Hatinya mencekam: bayi badak itu jelas tertinggal dari induknya atau tersesat. Jonas dengan hati-hati menghentikan mobil dan keluar, berusaha agar tidak menakuti hewan itu. Tetapi semakin dekat ia, semakin ia merasa ada yang salah. Badak itu tidak berlari, tidak mencoba bersembunyi, tetapi hanya berdiri di sana, sedikit gemetar, seolah-olah tidak berani bergerak.
“Hei, si kecil,” panggilnya lembut, tangannya terkatup seperti terompet. “Ayo minggir.”
Hewan itu hanya menggerakkan telinganya, tetapi tidak bergerak.
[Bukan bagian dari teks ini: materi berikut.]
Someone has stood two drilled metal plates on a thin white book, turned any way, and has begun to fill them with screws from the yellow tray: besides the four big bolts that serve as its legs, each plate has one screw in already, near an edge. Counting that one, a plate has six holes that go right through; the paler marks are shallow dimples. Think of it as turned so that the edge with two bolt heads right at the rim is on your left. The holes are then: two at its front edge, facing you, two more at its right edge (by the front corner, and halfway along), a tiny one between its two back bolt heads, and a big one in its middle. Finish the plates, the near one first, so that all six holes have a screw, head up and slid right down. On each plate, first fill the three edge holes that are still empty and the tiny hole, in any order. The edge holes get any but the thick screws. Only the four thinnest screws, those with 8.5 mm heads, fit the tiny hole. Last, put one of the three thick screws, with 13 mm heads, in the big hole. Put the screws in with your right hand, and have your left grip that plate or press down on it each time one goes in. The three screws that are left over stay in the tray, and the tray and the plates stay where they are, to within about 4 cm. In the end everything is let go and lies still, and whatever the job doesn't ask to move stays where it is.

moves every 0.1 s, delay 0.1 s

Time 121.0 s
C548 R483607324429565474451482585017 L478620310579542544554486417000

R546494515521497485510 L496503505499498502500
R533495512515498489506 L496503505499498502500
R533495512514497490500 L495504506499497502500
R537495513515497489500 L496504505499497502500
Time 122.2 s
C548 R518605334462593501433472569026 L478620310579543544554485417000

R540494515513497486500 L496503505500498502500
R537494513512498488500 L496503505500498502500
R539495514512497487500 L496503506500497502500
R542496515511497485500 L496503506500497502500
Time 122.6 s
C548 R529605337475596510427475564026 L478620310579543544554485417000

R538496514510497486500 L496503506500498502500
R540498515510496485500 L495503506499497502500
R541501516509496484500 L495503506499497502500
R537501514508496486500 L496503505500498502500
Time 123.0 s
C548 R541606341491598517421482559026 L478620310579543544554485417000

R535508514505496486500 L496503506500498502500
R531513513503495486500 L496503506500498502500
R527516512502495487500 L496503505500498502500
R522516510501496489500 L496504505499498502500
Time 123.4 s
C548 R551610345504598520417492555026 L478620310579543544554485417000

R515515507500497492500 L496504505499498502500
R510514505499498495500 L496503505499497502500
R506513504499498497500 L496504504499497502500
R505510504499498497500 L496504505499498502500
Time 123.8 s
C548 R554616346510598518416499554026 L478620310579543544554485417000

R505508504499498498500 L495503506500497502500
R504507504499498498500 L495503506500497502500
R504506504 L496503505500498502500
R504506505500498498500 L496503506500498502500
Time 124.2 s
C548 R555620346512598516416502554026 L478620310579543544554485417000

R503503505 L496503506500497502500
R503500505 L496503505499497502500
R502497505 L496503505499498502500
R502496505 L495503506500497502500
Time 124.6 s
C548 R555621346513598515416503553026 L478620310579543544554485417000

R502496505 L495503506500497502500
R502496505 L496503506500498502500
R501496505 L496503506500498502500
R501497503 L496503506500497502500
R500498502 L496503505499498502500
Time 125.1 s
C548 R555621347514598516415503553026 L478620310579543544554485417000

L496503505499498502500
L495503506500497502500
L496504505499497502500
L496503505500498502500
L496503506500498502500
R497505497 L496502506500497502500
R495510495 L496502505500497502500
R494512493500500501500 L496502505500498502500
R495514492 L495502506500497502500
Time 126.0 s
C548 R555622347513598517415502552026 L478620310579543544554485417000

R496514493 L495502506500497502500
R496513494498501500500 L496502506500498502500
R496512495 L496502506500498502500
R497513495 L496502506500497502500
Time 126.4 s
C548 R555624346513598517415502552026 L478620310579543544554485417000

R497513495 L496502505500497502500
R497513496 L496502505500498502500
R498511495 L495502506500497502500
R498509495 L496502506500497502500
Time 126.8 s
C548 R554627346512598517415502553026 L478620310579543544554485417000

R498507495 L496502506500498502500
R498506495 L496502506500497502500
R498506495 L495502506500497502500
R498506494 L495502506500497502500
Ia bergoyang seolah-olah ketakutan atau kesakitan. Perilakunya tampak aneh – bukan hanya anak singa yang tersesat, tetapi seseorang yang tampaknya tahu: bergerak itu berbahaya.
Jonas menyadari bahwa dia tidak bisa mengatasinya sendiri. Dia hendak memeriksa area tersebut untuk mencari jejak ibunya ketika tiba-tiba telepon berdering.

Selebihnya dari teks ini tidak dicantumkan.